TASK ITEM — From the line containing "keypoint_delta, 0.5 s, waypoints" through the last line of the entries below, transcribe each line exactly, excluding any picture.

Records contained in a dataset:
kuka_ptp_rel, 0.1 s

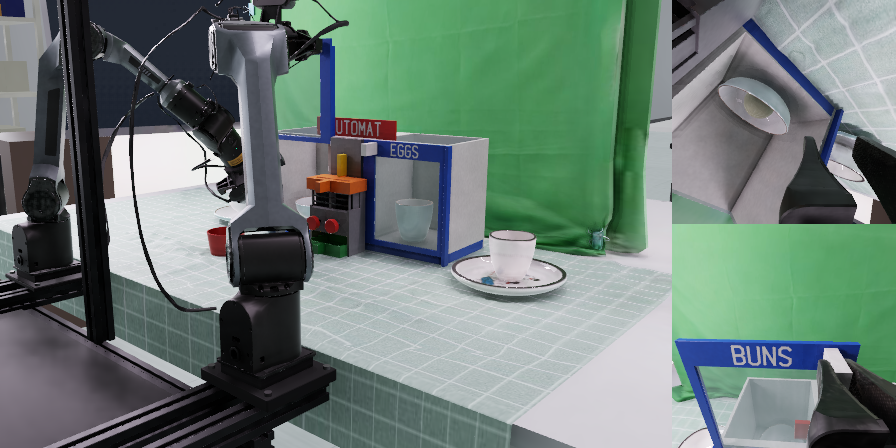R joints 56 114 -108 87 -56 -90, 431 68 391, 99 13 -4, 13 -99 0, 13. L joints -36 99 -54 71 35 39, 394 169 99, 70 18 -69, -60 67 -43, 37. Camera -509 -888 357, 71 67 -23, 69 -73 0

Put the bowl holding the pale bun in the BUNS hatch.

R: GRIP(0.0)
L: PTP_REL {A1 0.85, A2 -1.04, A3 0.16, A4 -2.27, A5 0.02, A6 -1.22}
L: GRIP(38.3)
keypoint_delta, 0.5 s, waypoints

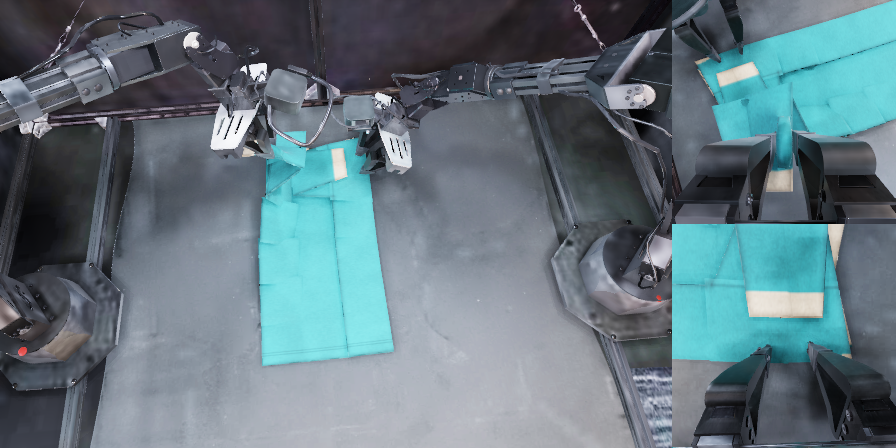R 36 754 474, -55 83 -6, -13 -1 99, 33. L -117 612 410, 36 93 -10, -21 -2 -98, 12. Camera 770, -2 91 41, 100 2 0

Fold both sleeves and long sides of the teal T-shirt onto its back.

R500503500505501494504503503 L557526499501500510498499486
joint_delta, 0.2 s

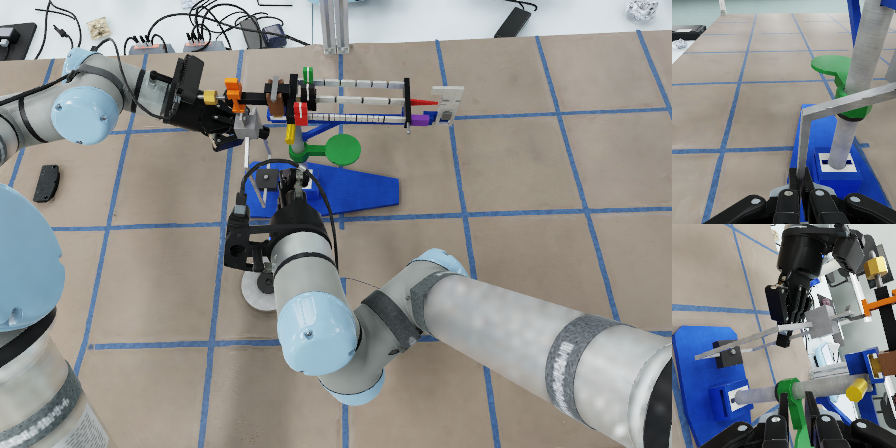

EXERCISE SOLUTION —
keypoint_delta, 0.5 s, waypoints

R 36 754 474, -55 83 -6, -13 -1 99, 33. L -117 612 410, 36 93 -10, -21 -2 -98, 12. Camera 770, -2 91 41, 100 2 0

Fold both sleeves and long sides of the teal T-shirt onto its back.

R500503500505501494504503503 L557526499501500510498499486
joint_delta, 0.2 s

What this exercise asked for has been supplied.